CNP content selectors (draft)

Overview

This is a draft of a select CNP parameter, which facilitates content selection within response body data.

Syntax

The parameter would have the following form:

select={selector}:{query}

Where {selector} is a fixed string that chooses how to parse the selector query and {query} is the query which the specified selector performs within the content.

The selector itself could also be provided in the query part of a CNP URL:

cnp://{host}/{path}?{selector}:{query}

Or, perhaps, as an attribute-value pair in it:

cnp://{host}/{path}?select={selector}:{query}

Functionality

The result of a selector is either error with reason=not_supported for an unsupported selector, error with reason=invalid for invalid query string for the specified selector, the entire requested file without changes as if no select parameter was provided in the request or the contents of the requested path filtered through the requested selector query with the select response parameter set to the same value as the request parameter.

The last case is the one where selector was actually used. The returned content should generally be based on the requested path.

Only one selector can be provided in a request. To select multiple subsets of a page, use multiple requests (perhaps in combination with batch requests).

An if_modified parameter may only be set on a request for a cached page when all of the host, path and selector are equivalent to the cached ones.

Selectors

The following selectors would be defined as the standard ones:

byte

select=byte:{from}-{to}
select=byte:{from}-
select=byte:-{to}
select=byte:-

The byte selector selects a subset of the content bytes. The {from} value represents the start byte; it defaults to 0 when absent. The {to} value represents the end byte; it defaults to the end of file when absent or larger than the file length. If {to} is less than {from}, it should be treated as if they were equal (thus resulting in an empty response).

The byte selector is mostly equivalent to the HTTP Range: bytes={from}-{to} header with only one byte range.

cnm

select=cnm:{selector}

The cnm selector selects the content based on CNM selectors.

For example, with the following document:

title
	Foo
content
	text
		Bar
	section Baz
		section Quux
			text
				Qwe
		text
			Asd
		list
			text
				Zxc
			section 123
				text
					Test

The following selectors can be performed:

select=cnm:/Baz/Quux
content
	section Baz
		section Quux
			text
				Qwe
select=cnm:!#Baz
content
	section Baz
		section Quux
		text 
			Asd
		list
			text
				Zxc
			section 123
select=cnm:!
title
	Foo
content
	text
		Bar
	section Baz
select=cnm:!/
content
	text
		Bar
	section Baz

info

select=info:

The info selector selects the information about the provided path.
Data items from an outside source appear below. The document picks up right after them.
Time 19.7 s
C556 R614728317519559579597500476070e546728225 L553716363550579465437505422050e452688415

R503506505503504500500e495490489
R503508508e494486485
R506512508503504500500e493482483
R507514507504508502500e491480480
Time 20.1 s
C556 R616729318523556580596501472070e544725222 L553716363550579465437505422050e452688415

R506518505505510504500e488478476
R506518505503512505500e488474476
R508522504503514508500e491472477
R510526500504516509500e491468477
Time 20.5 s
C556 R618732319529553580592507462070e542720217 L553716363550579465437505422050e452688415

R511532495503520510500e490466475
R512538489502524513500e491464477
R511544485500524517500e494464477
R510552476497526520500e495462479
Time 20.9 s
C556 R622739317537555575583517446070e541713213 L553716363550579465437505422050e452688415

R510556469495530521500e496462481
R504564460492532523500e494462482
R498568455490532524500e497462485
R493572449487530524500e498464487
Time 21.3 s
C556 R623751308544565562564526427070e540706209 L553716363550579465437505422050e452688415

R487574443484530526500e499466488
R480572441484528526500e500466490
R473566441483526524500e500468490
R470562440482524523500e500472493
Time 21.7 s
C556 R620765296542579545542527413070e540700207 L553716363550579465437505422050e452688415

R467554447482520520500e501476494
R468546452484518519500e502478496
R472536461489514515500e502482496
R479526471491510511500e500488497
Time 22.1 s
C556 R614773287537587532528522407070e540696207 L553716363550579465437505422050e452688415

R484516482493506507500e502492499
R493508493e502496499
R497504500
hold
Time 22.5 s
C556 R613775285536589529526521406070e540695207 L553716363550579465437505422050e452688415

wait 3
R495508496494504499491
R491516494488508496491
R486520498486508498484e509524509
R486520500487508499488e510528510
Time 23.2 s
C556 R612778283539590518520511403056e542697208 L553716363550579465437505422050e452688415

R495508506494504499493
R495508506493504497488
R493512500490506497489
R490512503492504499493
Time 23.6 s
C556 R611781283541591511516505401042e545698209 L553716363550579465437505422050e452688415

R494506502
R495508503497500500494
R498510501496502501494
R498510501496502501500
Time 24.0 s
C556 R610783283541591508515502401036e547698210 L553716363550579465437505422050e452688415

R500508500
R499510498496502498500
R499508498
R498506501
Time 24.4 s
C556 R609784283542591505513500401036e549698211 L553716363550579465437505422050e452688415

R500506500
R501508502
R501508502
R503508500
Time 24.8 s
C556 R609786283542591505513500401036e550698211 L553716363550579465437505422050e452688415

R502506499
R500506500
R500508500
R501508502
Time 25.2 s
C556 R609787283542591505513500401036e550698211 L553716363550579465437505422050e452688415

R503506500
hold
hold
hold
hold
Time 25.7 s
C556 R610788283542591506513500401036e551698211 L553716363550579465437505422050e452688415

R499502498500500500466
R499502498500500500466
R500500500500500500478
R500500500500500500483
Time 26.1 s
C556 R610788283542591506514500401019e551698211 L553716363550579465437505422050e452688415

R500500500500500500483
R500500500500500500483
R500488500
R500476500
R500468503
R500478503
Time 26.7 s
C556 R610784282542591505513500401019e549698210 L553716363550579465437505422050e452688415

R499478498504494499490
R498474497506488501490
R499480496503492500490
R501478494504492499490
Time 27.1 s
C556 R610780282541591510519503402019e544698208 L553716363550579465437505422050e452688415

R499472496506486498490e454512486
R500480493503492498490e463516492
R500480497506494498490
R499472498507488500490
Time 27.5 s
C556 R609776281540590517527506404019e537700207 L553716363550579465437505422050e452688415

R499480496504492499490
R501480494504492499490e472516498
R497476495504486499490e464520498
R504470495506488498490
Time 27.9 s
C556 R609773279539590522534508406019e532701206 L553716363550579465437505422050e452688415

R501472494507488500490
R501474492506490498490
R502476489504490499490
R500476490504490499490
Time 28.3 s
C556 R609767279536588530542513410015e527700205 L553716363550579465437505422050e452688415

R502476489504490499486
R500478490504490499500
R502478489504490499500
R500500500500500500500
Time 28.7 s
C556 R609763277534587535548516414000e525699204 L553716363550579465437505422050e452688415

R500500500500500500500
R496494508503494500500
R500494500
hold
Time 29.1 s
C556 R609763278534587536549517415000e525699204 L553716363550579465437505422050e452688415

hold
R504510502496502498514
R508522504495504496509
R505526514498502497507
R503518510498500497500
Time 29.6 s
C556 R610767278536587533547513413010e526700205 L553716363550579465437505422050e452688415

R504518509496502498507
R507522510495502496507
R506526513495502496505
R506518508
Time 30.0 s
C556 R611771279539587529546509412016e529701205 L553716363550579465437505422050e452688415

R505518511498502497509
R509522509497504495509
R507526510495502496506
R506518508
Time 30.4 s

It takes no query string; if any is provided, it causes an error reason=invalid.

The response body (not header) should contain the CNP header that would have been used to answer this request without the selector. That header line should include all information, including the length parameter, if applicable.

The info selector replaces HTTP HEAD requests. This way, a CNP response can be understood on its own without requiring the request as context. If the info header had been provided as the response header, the length parameter would not match the actual body length (of zero) and would have to be handled specially.

Other selectors

Other selectors can also be defined later.

Some ideas:

  • options: similar to HTTP OPTIONS request, but instead lists supported features for specified path (e.g. available selectors).

  • time: select a timespan in e.g. video or audio content (could replace byte range requests for seeking streaming videos).

  • css or xpath: select parts of HTML documents.

  • line: select a line (or line range) in a text document or source code.

  • language: choose the language of the document (content negotiation); possible problem is that it can't be combined with other selectors.

  • type: content type negotiation, useful for APIs.